Back to projects
Aug 31, 2024
2 min read

Abstraction and Reasoning with Vision Transformers

I tried, and failed, to get ViTs to work on the ARC challenge.

I tried, and failed, to get Vision Transformers to work on the ARC challenge. The ARC challenge is a set of tasks that require abstract reasoning to solve. I tried to use Vision Transformers to solve the tasks, but I was not able to get them to work. Below is an example of an infilling task from the ARC challenge.

Training

I trained a custom ViT implemented in pytorch with one-hot encoded (10 channel) input and 2D positional embeddings with around 100M params on a sample task to infill the topologically enclosed region in the input grids. The model was trained on a dataset of around 100K such generated examples from re-arc with randomized sizes and colors. The model was seemingly converging and getting better, but 100% accuracy was never achieved.
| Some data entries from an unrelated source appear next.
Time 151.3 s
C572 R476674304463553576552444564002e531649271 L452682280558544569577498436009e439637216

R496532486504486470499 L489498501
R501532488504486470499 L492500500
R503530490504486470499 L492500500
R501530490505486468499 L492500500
Here are ground truth examples and prediction from my model. Can you spot the difference?

What to do next?

Later this year I encountered VitARC which significantly improves the performance of ViTs on ARC tasks and partially addresses this problem: https://arxiv.org/abs/2206.06709

Fundamental Limitations?

Through this project, I got increasingly skeptical about the ability of Vision Transformers to solve abstract reasoning tasks. My thinking was that 2D spatial information through positional embeddings will improve the performance a lot in contrast to 1D sequential NLP approach. However there are still some fundamental problems with taking shortcuts instead of learning the underlying rules.